The researchers theorized that sleep disruption from switching the clock may hurt the heart by increasing the activity of the sympathetic nervous system, which speeds heart rate, and by increasing the level of cytokines, immune cells that spark inflammation and damage arteries.
Research also shows that the sleep-disturbing switches can cause other health-related problems, including insomnia, daytime fatigue, a decrease in daytime alertness and negative mood states, such as depression and anxiety.
We asked Michael Terman, PhD, one of the world’s leading experts in this field, how to protect your health…
WHO IS MOST VULNERABLE?
Every person has an internal clock that matches wakefulness and sleep-iness with the day-night cycle—a phenomenon called circadian rhythm. The science of how circadian rhythm affects health is called chronobiology—and it has shown that each person has a genetically determined chronotype.
“Owls” are chronotypes that usually go to sleep very late and have difficulty waking up in the morning for a normal workday.
“Larks” feel sleepy at a so-called normal hour of the night (such as 10:00 pm) and wake up easily in the morning.
The vast majority of the population is somewhere in between an owl and a lark. But about 10% of the population are owls—and they have far more difficulty adjusting to time switches than larks. Owls are more likely to suffer from switch-caused health problems in the days and even weeks afterward.

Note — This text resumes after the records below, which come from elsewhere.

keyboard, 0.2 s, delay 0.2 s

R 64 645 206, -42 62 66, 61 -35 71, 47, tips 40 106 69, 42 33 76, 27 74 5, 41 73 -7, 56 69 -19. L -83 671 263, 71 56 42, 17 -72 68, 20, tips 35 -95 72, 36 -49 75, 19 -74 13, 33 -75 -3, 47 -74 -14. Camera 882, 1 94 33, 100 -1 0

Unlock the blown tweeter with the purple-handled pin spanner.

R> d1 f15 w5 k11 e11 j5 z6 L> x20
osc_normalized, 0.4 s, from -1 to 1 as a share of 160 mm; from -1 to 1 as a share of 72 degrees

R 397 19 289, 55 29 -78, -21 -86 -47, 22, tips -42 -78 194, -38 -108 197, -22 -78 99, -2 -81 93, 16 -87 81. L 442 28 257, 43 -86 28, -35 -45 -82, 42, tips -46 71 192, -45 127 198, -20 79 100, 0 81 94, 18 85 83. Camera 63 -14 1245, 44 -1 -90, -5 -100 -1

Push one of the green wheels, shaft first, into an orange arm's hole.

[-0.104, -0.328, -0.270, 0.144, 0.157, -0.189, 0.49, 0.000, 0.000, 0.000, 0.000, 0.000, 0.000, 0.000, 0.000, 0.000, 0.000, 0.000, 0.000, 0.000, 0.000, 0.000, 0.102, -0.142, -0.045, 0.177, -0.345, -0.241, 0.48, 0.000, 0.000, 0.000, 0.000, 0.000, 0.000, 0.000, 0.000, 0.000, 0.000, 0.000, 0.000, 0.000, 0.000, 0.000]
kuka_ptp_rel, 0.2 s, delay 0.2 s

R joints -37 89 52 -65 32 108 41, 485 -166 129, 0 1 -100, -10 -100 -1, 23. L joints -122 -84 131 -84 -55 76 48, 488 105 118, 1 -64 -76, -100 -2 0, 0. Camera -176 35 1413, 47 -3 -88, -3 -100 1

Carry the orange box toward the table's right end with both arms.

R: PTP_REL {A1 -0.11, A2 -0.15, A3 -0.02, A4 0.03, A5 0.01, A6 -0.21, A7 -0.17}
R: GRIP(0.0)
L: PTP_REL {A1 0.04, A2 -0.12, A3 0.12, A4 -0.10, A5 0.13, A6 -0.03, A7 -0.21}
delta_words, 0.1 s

If you’re not sure whether you’re an owl or a lark—or somewhere in between—go to the Center for Environmental Therapeutics. On the home page, under the pull down “Assessments,” choose “Automated Online Confidential Self-Assessments”…then click on “Your Circadian Rhythm Type,” which will open the “Automated-Morningness-Eveningness Questionnaire.” The 19 questions take about five to 10 minutes to answer, after which you will -receive detailed feedback about your likely chronotype.
If you’re an owl, there are many ways to modulate your internal clock so that you’re less vulnerable to health problems from the sudden time switches…
• Gradually set the alarm later. For the fall switch from DST to ST, your goal is to allow your circadian clock to drift one hour later during the week or so after the switch.
If you typically wake up to an alarm clock at 7:00 am, set the alarm for 6:00 am ST on the Sunday morning of the switch, which is when you’ll be inclined to wake up anyway. Over the next six days, set your clock 10 minutes later each day until you arrive at 7:00 am ST.
Reverse this process in the spring, starting six days before the ST to DST switch. Set the alarm 10 minutes earlier each day so that you arrive smoothly at 7:00 am DST on Sunday morning.
• Exercise daily. Daily aerobic exercise helps stabilize the circadian system, preventing an owl’s tendency to go to sleep later and later. It will help manage both time switches. But avoid aerobic exercise in the hours right before sleep, which can cause insomnia.
To help with the spring transition: As soon as the sun starts to rise after 7:00 am, take a brisk 20-minute walk outside right after you wake up, to jump-start your day. This is the best measure owls can take to prevent health problems caused by the March transition from ST to DST.
• Eat regular meals. Owls rarely feel hungry when they first wake up, so they skip breakfast. They then eat a big meal around 1:00 pm and tend to eat again late at night.
Best: Eat breakfast within a half-hour of waking, eat lunch around noon and finish dinner before 8 pm. This helps normalize your circadian rhythm.
• Take melatonin—the right way. Melatonin, a hormone produced by the pineal gland in the brain, helps control wakefulness and sleepiness. It’s usually not detectable in the blood at midday but begins to rise in the evening, about two to three hours before you feel sleepy.
In the general population, there is a six-hour spread between the average times that melatonin rises. If you’re an owl, you tend to have a late onset—in some cases, as late as 1:00 am, so you don’t feel sleepy until about 3:00 am. To decrease vulnerability to the time shift, an owl needs to feel sleepy earlier and can do that by taking a melatonin supplement.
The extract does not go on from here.